Can't communicate with container from vm using same physical interface

[jfjallid]

In my setup my server has two network interfaces: one for the server to communicate which resides on one network and another for vms and now docker containers to communicate on which connect to a different subnet. The server(host) has only got an ip assigned to to one interface and the other is left up but without ip assigned. I'm starting my container with the command: pipework enp4s6 $(docker start bind) 10.0.x.y/24 && pipework route bind add default via 10.0.x.1

This works perfectly to start my container and let it communicate on the second network interface. I also have a few VMs running which use the second NIC and my problem is that they can't reach the docker container communicating on the same interface.

I tried running the following commands inside my vm but that didn't help: ip addr del 10.0.x.z/24 dev eth0 ip link add link eth0 dev eth0m type macvlan mode bridge ip link set eth0m up ip addr add 10.0.x.z/24 dev eth0m route add default gw 10.0.x.1

The network interface of the vm is of type pcnet and has Promiscuous Mode Allow All.

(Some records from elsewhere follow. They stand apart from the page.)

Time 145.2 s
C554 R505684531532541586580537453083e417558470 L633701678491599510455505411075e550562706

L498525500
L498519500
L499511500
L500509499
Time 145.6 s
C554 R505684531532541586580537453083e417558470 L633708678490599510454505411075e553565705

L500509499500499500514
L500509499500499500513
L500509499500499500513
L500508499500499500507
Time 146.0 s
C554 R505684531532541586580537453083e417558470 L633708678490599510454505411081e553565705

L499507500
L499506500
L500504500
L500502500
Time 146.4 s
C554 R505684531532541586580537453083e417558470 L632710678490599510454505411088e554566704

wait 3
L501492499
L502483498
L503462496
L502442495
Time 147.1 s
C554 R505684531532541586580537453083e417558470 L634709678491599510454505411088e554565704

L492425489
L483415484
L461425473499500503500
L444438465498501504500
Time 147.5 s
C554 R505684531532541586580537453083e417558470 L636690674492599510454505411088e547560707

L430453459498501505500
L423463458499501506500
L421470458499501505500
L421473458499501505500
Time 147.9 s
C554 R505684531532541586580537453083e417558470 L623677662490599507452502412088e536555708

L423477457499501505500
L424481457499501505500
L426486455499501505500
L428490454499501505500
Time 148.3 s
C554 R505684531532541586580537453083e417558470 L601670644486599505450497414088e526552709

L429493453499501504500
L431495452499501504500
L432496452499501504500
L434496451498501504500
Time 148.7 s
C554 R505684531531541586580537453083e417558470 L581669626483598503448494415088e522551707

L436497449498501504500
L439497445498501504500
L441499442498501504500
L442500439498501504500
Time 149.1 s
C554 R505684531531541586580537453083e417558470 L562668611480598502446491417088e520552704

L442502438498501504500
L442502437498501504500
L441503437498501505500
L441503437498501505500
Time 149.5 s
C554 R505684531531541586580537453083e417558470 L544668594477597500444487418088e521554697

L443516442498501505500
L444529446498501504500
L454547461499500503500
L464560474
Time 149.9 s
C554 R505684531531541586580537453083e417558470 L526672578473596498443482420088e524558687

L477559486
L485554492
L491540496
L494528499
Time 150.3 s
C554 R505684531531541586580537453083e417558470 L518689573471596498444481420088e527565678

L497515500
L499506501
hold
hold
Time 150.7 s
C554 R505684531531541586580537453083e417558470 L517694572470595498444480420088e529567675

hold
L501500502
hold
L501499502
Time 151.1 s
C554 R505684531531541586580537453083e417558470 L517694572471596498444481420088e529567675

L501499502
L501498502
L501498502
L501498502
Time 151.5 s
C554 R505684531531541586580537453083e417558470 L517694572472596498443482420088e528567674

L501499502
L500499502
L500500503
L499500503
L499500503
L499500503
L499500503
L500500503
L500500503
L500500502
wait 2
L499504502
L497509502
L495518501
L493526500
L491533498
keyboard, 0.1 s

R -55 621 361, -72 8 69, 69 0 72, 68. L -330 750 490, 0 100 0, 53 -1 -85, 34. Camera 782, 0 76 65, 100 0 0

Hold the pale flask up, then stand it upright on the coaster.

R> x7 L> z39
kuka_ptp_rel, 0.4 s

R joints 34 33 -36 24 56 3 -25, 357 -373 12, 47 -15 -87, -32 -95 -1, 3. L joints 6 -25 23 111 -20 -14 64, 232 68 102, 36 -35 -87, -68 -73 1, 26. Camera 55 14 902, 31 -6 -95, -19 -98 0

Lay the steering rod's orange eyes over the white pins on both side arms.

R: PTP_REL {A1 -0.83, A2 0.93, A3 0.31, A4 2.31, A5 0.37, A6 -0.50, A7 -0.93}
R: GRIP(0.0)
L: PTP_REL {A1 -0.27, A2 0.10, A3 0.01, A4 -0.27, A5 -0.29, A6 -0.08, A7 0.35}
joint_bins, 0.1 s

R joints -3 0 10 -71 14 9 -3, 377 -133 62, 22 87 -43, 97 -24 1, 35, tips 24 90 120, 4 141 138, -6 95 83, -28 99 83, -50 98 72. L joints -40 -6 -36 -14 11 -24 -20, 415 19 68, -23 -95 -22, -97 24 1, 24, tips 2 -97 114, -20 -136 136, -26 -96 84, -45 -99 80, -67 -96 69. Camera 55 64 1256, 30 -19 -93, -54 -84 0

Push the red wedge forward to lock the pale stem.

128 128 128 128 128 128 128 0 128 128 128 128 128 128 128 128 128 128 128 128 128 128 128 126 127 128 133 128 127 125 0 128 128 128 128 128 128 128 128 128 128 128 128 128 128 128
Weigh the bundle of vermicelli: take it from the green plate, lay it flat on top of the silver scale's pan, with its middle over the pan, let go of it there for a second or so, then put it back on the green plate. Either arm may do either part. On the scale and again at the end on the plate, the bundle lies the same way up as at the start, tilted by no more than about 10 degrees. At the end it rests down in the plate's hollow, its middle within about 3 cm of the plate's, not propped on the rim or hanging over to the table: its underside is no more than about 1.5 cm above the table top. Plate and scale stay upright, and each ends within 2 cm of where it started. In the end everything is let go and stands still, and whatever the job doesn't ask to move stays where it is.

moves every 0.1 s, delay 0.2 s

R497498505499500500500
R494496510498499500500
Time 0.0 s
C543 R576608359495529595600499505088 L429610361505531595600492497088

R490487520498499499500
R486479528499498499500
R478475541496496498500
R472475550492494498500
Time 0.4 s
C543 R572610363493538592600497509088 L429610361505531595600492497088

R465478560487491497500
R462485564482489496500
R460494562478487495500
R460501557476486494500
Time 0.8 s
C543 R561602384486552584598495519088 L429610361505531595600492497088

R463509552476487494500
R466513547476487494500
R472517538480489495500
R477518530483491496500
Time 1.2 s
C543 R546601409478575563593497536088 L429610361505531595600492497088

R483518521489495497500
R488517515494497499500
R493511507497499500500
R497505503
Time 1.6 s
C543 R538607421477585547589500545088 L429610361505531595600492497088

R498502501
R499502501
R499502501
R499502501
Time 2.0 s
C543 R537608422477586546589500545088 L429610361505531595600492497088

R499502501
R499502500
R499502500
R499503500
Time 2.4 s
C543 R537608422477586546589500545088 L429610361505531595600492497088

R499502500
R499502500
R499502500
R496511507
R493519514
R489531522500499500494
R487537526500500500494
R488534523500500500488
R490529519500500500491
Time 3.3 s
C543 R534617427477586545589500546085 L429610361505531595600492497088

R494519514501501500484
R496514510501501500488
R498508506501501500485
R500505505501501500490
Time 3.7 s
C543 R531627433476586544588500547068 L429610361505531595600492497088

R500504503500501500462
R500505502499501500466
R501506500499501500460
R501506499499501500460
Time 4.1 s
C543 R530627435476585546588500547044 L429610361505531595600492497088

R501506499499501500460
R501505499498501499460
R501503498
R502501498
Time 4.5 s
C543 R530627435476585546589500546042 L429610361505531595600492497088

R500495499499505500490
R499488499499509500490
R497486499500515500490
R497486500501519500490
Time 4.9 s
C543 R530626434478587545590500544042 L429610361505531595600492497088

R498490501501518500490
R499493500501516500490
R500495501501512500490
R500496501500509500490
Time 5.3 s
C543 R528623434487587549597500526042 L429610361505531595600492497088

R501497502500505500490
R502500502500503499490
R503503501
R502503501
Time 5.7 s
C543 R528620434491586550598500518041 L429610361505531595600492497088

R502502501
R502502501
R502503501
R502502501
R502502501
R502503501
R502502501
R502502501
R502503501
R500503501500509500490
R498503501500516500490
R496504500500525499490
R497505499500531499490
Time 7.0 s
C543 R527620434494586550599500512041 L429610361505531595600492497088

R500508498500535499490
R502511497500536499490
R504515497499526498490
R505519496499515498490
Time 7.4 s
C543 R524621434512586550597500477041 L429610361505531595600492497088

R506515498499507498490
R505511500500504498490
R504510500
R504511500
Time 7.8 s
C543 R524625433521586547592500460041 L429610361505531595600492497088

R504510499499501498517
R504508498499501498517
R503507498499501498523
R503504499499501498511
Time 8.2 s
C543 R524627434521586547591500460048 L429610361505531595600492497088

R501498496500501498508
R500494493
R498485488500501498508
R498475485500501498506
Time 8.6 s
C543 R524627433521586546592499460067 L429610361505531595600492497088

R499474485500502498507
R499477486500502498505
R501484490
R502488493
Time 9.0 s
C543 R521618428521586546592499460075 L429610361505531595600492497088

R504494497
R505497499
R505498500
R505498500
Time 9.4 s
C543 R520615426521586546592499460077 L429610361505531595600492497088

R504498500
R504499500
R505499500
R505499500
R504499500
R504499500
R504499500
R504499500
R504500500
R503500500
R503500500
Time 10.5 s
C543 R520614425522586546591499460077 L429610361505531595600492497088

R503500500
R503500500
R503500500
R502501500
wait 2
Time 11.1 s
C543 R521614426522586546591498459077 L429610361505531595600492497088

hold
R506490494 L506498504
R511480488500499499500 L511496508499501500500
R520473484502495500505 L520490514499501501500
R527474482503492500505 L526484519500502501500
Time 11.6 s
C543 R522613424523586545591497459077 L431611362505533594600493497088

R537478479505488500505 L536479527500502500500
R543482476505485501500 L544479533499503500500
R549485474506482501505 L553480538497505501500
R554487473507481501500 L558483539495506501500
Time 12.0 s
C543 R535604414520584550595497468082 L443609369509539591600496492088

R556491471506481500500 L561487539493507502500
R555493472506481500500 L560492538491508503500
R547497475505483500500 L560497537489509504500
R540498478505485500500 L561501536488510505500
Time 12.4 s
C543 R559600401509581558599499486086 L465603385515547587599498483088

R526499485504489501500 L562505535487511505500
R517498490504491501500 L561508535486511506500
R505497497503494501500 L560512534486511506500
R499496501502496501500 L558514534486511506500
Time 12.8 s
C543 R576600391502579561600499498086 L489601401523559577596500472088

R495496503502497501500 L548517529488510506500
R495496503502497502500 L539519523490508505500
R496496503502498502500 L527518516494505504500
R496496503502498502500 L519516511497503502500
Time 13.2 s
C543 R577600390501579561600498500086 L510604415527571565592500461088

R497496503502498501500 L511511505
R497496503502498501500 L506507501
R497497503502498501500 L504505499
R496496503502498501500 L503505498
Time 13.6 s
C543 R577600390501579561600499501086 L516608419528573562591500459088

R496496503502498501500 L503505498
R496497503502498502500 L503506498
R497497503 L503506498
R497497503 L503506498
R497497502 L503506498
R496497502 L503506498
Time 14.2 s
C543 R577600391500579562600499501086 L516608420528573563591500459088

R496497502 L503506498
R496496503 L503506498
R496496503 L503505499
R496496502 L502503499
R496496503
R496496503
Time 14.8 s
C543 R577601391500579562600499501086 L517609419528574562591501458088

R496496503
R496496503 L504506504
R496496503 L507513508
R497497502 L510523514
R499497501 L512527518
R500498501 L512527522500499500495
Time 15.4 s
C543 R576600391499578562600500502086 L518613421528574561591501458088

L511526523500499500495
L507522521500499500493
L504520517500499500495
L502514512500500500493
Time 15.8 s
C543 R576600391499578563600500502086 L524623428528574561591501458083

Am I missing something or would my scenario not work e.g. letting my vms communicate with the container using the same NIC?

[jpetazzo]

Which VM system are you using? I know that some systems will hook themselves at a specific layer in the NIC driver, preventing communication with other sub-interfaces ...

You can try two things:

1) enabling hairpin switching if your network hardware supports it 2) instead of using macvlan, create a bridge, attach the containers to the bridge, and put the NIC in the bridge as well

[jfjallid]

I'm using Virtualbox for my VMs. What would hairpin switching mean in this case? Do you mean using a trunk port from the server to my router and using subinterfaces for different vlans? E.g. traffic from docker container goes out on one vlan to the router and is then routed to another subinterface and takes the trunk back to the server but this time on a differnt vlan.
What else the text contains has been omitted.